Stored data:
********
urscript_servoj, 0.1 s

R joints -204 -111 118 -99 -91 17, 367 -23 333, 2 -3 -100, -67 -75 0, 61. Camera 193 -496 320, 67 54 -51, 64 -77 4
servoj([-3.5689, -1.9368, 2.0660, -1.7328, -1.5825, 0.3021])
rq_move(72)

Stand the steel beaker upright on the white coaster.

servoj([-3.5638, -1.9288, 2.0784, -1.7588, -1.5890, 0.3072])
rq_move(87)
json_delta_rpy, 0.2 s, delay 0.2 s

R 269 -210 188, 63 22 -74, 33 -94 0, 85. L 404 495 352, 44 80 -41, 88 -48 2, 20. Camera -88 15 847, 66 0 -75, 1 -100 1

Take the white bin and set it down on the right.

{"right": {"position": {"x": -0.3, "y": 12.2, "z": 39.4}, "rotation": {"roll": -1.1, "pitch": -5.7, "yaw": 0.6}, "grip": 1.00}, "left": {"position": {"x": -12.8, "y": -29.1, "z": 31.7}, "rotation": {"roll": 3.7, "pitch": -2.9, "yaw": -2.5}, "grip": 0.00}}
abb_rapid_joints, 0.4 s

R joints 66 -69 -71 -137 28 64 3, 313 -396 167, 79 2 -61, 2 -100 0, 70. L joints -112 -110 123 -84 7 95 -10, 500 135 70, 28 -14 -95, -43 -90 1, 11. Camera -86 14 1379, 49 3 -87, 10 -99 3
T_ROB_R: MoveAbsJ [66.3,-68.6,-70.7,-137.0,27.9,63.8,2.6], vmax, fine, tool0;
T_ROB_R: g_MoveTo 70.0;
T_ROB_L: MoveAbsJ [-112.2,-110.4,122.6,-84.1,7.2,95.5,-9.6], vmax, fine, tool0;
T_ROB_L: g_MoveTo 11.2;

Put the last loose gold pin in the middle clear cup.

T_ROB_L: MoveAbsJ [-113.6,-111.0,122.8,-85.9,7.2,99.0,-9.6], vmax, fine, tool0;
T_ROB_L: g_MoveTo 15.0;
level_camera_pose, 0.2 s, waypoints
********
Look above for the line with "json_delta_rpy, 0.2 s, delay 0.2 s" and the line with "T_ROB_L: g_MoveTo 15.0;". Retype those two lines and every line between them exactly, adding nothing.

json_delta_rpy, 0.2 s, delay 0.2 s

R 269 -210 188, 63 22 -74, 33 -94 0, 85. L 404 495 352, 44 80 -41, 88 -48 2, 20. Camera -88 15 847, 66 0 -75, 1 -100 1

Take the white bin and set it down on the right.

{"right": {"position": {"x": -0.3, "y": 12.2, "z": 39.4}, "rotation": {"roll": -1.1, "pitch": -5.7, "yaw": 0.6}, "grip": 1.00}, "left": {"position": {"x": -12.8, "y": -29.1, "z": 31.7}, "rotation": {"roll": 3.7, "pitch": -2.9, "yaw": -2.5}, "grip": 0.00}}
abb_rapid_joints, 0.4 s

R joints 66 -69 -71 -137 28 64 3, 313 -396 167, 79 2 -61, 2 -100 0, 70. L joints -112 -110 123 -84 7 95 -10, 500 135 70, 28 -14 -95, -43 -90 1, 11. Camera -86 14 1379, 49 3 -87, 10 -99 3
T_ROB_R: MoveAbsJ [66.3,-68.6,-70.7,-137.0,27.9,63.8,2.6], vmax, fine, tool0;
T_ROB_R: g_MoveTo 70.0;
T_ROB_L: MoveAbsJ [-112.2,-110.4,122.6,-84.1,7.2,95.5,-9.6], vmax, fine, tool0;
T_ROB_L: g_MoveTo 11.2;

Put the last loose gold pin in the middle clear cup.

T_ROB_L: MoveAbsJ [-113.6,-111.0,122.8,-85.9,7.2,99.0,-9.6], vmax, fine, tool0;
T_ROB_L: g_MoveTo 15.0;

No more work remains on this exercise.